Wpływ na organizację zespołu
Klasyczna piramida zespołu (1 architekt → 2 seniorów → 5 midów → 3 juniorów) przekształca się. W modelu z agentami AI najwartościowsi są doświadczeni inżynierowie z umiejętnością projektowania architektury i recenzowania zmian. Juniorzy nadal mają swoje miejsce — często jako operatorzy agentów, monitorujący wyniki i eskalujący wątpliwości — ale ścieżka rozwoju jest krótsza (więcej kontaktu z różnymi typami zadań w krótszym czasie).

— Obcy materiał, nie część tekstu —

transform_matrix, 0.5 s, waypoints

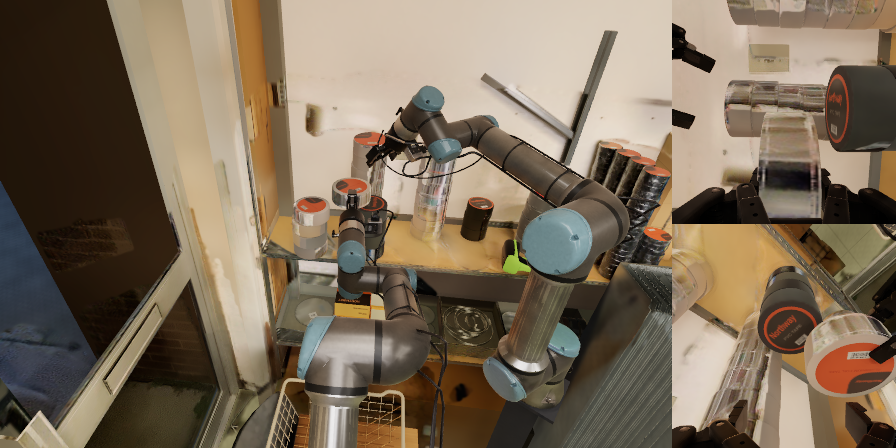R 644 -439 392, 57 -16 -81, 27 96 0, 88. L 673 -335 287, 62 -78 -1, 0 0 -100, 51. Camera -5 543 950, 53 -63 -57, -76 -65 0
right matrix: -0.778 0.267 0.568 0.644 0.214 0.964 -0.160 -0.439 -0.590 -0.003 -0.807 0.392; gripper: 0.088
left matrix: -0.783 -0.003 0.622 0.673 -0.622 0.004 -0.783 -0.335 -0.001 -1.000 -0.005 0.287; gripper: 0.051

Firmy, które już wdrożyły ten model — w tym ESKOM AI we własnych produktach — obserwują dwa efekty: szybszy rozwój produktu i wyższą satysfakcję inżynierów. Programiści lubią projektować, debugować ciekawe problemy, recenzować dobrze napisany kod. Nie lubią pisać 50-tej z rzędu funkcji walidacji formularza. Agenci AI biorą na siebie rutynę, ludzie zajmują się tym, co wymaga ludzkiego mózgu.
Co dalej
Wytwarzanie oprogramowania z AI to nie chwilowa moda — to fundamentalna zmiana w produktywności branży. Firmy, które wdrożą ten model w najbliższych 12-24 miesiącach, będą miały trwałą przewagę kosztową i jakościową. Firmy, które będą zwlekać, znajdą się w sytuacji podobnej do tych, które w 2010 roku ignorowały chmurę. Pytanie nie brzmi już „czy”, tylko „jak szybko”.